Excerpts of interview with Rep. Henry Waxman 

Q: What have Democrats learned from the first year and a half in the majority?

A:  Well, the first thing I have learned is that winning is not enough if you don’t win it all. You need the presidency and then 60 votes in the Senate.

Q: House Speaker Nancy Pelosi doesn’t believe that superdelegates in effect should overturn what Democratic primary voters decide. Do you agree?

A: I think we have to see how the election, the primaries, pan out. I think that if Barack Obama continued to have a present course of winning primaries or even if he lost some by very narrow margins, it would be hard to turn around and then nominate Hillary Clinton.

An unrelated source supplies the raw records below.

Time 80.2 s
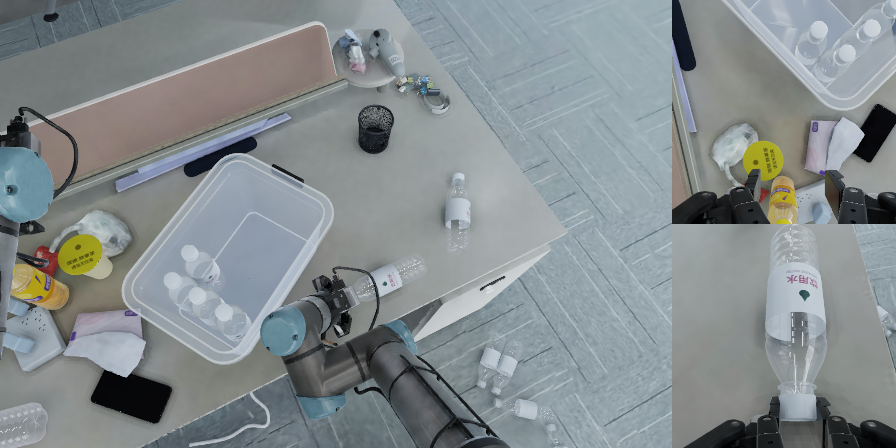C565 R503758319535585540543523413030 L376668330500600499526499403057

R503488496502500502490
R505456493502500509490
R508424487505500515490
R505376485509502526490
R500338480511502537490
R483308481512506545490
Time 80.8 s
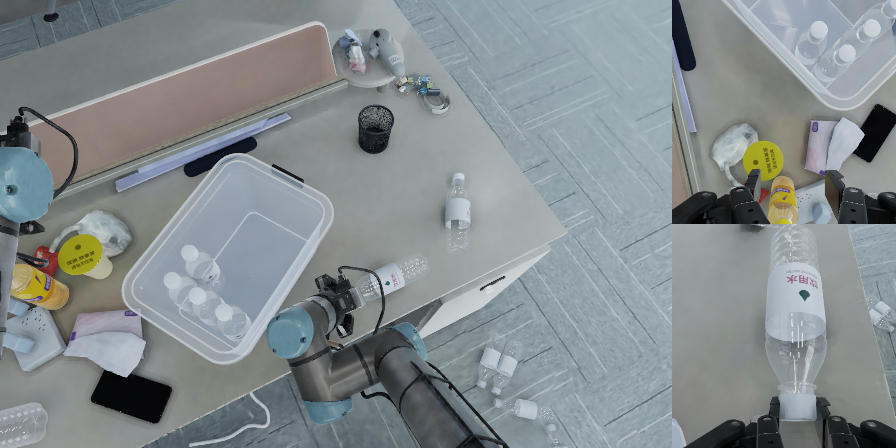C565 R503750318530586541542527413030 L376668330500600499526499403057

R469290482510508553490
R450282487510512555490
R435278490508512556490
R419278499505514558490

Q: Would you be as aggressive on oversight with a Democratic president?

A:  I think the Republicans in the Congress did a disservice to the Bush administration by allowing it to become more secretive. And by not using the institutional powers under the Constitution for oversight. I think President Bush and the people in his administration would have had an opportunity to think again about some of the ideas and get feedback about how certain policies were not succeeding.

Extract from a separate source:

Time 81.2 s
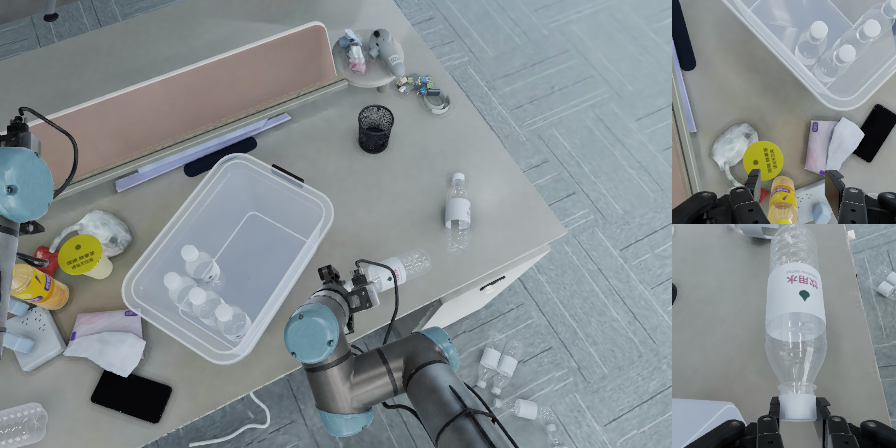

Q: Why did you make the decision earlier this year not to seek earmarks?

A: I’ve been here in Congress for decades and it wasn’t until the Republicans took control of Congress in 1995, did I ever see the number of earmarks and the amount of money going to earmarks that we now see. I never had people knocking on my door for earmarks before that and if I did, it was very rare. In Washington there is a whole industry created around earmarks. … So I decided I would just do what I thought was the right thing to do in hopes others would follow along. I had no guarantee, and I still don’t see people jumping on the bandwagon, but I think I should do what I think is right.

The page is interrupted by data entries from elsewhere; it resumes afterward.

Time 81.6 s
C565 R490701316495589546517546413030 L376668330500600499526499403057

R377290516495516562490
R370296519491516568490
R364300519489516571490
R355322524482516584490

Q: You’ve conducted oversight on the census and the Commerce Department’s recent decision to scrap handheld devices to use for the census. How concerned are you with the census?

A: So much depends on the census being accurate. We’ve spent maybe as much as $3 billion on this census and we may not even have an accurate one. The secretary of Commerce wouldn’t come to our committee meeting the other day, which disappointed me — we may still have to have him come in. But they spend money on a contract or something that sounds like it should be doable on hand-held computers … they’re going to have to go back to pencil and paper because the contract is not a successful one, costs so much money. So I’m worried about the census.

Q: What can be done when the administration doesn’t work with you? What recourse do you have?

A:  We have a power to issue subpoenas and to enforce them properly. But we’re trying to be reasonable, but we just keep pushing.

Let me just tell you a story … I spoke to a group and I was supposed to be there at 8 but I got there at 8:30 because I thought it was at 8:30 instead of 8. And so they put their speaker on that was supposed to follow me, and it was Andrew Card, who is no longer the chief of staff for the president.

He had a speech that he was delivering that went on at length and I think he delivered the speech many times before. And I asked, “Is he getting paid for this?” They said, “Yes, he is.” And I said, “That’s interesting.” And then when I got up I said that I was impressed that they had Andrew Card speaking there. [I said,] “We’ve been trying to get him to come testify before our committee. And we have the power of subpoena. We haven’t quite gone that far. We haven’t been successful.” And someone in the audience yelled out, “You ought to pay him for his speech.”… So we don’t really have the carrots, we do have the sticks.

Q: Do you get the feeling that if Democrats win the White House, next year could be one of the busiest years up here in history?

A:  I think it is going to be very busy and I hope very productive and a lot of that depends on if the president will give us leadership on issues of healthcare reform, to get universal coverage, and to start dealing with the most enormous environmental threat that we’ve ever had in global warming and climate change. I think we’ve got to deal with both of those issues.

Q: What about this year?

A:  We may try to set the stage for the legislation. I am pessimistic about the legislation passing this year, becoming law.